Sunday, 21 July 2013

The Murder of Sara Cameron

The murder of Sara Cameron in North Tyneside went unsolved for four years until a routine DNA swab found a match on the national database.  23 years old Sara, a multi-lingual student was out celebrating on Good Friday 21st April 2000, as she was going to the Sydney Olympics but tragically, this was not to be.  Her body was found the next morning in a field close to her home in Earsdon.  Police took nearly 2500 phone calls but none led to the killer.  They also did a large scale DNA screening but this did not lead them to the guilty party.  The case ran cold.

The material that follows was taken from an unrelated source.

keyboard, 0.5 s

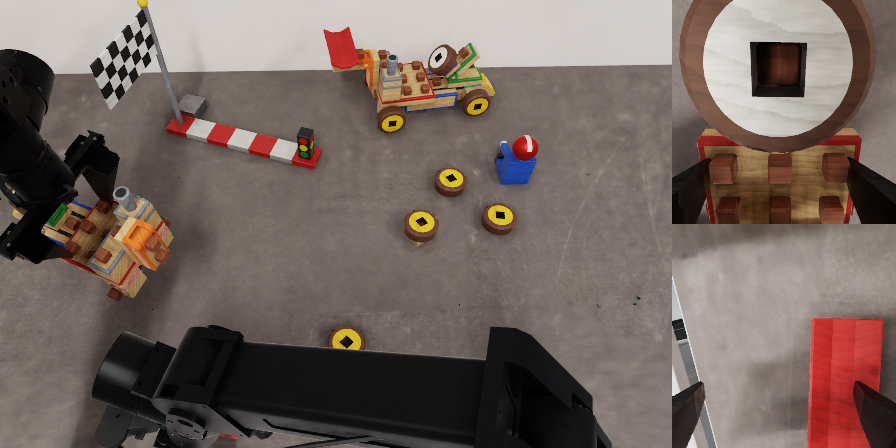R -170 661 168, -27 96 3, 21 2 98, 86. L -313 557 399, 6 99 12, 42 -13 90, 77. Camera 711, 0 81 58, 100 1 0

    In 2004, a bus driver, Michael Robinson, was routinely swabbed by Police after being arrested for trying to kick a door in.  This produced a match for DNA from the body of Miss Cameron.  Robinson had suddenly upped sticks and moved right down to Newhaven in East Sussex, almost 400 miles away.  Robinson consistently denied anything to do with the murder but eventually confessed.  He stalked Miss Cameron after she got off the Tyneside Metro and attacked her from behind, as she was almost at her home.  He dragged her into a field and attempted sexual assault but then strangled her.  His defence lawyer said that his client was drunk.  How many times have you got rat-arsed and decided to attack a woman?  Exactly!  For some twisted reason, it has to be in you in the first place.  Robinson was given a miimum of eighteen years.  No doubt Mary Riddell will think this is inhuman, par for the course that in eighteen years time, he can walk about whilst Sara Cameron will never.